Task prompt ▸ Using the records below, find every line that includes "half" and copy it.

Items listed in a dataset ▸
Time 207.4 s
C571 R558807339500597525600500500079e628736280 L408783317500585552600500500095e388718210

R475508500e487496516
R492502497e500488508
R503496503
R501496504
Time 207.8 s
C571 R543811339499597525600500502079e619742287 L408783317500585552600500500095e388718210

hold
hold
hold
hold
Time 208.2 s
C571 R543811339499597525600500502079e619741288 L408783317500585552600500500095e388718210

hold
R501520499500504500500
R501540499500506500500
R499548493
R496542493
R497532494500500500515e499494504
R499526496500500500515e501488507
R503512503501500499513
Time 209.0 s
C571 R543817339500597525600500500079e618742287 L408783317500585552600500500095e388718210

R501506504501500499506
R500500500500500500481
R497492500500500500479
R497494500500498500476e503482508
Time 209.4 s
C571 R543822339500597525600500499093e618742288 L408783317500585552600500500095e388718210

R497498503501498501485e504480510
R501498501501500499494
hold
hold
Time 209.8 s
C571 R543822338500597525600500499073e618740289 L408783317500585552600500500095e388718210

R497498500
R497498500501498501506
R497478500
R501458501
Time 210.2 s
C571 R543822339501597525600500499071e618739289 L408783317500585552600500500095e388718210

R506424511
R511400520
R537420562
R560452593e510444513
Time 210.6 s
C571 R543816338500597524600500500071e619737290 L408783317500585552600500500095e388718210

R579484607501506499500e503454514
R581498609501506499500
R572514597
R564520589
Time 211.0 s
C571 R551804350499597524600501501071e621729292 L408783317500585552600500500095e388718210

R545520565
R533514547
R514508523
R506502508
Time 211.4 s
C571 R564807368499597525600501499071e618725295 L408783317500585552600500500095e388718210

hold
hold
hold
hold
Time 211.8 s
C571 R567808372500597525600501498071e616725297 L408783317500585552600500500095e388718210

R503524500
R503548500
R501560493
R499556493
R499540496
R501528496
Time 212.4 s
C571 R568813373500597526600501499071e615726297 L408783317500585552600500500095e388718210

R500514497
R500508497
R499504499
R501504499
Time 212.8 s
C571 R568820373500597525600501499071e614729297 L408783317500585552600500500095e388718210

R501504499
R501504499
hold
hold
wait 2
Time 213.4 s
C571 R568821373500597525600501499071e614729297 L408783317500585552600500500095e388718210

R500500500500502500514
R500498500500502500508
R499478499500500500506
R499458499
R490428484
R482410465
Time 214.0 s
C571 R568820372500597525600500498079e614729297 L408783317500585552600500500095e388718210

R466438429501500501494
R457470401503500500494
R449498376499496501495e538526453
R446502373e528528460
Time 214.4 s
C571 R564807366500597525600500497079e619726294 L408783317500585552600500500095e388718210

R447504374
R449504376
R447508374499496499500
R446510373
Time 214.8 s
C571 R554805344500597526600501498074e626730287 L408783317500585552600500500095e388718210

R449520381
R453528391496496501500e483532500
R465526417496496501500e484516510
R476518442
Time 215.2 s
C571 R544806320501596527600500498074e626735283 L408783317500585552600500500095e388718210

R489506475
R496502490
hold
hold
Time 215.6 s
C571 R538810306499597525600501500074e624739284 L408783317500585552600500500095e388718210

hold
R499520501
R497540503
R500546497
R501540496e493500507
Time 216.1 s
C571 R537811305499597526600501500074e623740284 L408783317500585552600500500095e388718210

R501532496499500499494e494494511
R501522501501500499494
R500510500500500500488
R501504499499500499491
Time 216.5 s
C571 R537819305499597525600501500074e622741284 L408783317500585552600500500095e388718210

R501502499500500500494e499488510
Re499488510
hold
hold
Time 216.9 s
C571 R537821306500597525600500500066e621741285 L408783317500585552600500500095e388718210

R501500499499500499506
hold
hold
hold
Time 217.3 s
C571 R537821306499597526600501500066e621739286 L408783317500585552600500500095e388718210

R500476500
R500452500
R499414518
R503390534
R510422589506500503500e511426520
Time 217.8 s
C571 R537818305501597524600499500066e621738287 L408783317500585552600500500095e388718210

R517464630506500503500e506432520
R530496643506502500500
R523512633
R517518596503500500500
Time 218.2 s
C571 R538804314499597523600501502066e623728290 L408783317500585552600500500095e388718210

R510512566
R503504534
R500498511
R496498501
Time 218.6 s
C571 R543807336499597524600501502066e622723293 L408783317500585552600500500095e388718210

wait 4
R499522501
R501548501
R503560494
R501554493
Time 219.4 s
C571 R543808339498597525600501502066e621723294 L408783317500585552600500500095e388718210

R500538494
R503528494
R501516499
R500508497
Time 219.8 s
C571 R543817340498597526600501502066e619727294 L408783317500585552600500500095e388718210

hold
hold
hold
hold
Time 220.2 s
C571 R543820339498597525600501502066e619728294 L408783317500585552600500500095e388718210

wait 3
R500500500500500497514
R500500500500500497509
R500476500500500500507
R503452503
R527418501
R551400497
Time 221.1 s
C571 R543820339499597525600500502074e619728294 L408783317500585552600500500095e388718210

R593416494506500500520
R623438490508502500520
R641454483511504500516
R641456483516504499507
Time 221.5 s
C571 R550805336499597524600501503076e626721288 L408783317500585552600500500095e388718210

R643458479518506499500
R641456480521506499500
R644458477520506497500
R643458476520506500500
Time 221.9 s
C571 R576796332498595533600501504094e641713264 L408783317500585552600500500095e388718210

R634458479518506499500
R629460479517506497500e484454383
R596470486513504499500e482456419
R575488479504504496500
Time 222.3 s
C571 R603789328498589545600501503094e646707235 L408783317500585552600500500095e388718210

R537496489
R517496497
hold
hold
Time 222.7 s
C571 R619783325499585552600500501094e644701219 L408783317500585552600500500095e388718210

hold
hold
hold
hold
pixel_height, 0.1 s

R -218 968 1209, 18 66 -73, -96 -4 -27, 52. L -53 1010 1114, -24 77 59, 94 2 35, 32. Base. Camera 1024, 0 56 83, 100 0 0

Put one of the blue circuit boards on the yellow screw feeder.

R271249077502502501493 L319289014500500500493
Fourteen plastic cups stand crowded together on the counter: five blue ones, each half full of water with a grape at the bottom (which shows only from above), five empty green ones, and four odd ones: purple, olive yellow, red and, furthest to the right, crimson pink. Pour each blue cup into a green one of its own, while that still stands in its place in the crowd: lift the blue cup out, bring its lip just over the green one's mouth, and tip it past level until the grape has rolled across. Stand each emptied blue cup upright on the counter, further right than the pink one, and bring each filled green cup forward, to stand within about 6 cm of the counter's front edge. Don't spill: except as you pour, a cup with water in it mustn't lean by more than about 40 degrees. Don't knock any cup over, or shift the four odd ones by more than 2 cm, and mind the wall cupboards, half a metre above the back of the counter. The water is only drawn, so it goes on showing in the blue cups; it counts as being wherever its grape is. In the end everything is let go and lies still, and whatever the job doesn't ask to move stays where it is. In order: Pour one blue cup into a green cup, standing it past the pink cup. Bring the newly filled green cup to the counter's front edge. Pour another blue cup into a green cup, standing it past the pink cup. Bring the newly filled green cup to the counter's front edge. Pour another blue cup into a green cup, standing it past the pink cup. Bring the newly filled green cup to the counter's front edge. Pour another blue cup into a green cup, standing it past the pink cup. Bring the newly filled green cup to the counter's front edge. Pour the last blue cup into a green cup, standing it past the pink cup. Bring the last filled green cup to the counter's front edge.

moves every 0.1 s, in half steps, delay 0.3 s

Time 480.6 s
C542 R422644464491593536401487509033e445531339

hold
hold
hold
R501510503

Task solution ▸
Fourteen plastic cups stand crowded together on the counter: five blue ones, each half full of water with a grape at the bottom (which shows only from above), five empty green ones, and four odd ones: purple, olive yellow, red and, furthest to the right, crimson pink. Pour each blue cup into a green one of its own, while that still stands in its place in the crowd: lift the blue cup out, bring its lip just over the green one's mouth, and tip it past level until the grape has rolled across. Stand each emptied blue cup upright on the counter, further right than the pink one, and bring each filled green cup forward, to stand within about 6 cm of the counter's front edge. Don't spill: except as you pour, a cup with water in it mustn't lean by more than about 40 degrees. Don't knock any cup over, or shift the four odd ones by more than 2 cm, and mind the wall cupboards, half a metre above the back of the counter. The water is only drawn, so it goes on showing in the blue cups; it counts as being wherever its grape is. In the end everything is let go and lies still, and whatever the job doesn't ask to move stays where it is. In order: Pour one blue cup into a green cup, standing it past the pink cup. Bring the newly filled green cup to the counter's front edge. Pour another blue cup into a green cup, standing it past the pink cup. Bring the newly filled green cup to the counter's front edge. Pour another blue cup into a green cup, standing it past the pink cup. Bring the newly filled green cup to the counter's front edge. Pour another blue cup into a green cup, standing it past the pink cup. Bring the newly filled green cup to the counter's front edge. Pour the last blue cup into a green cup, standing it past the pink cup. Bring the last filled green cup to the counter's front edge.
moves every 0.1 s, in half steps, delay 0.3 s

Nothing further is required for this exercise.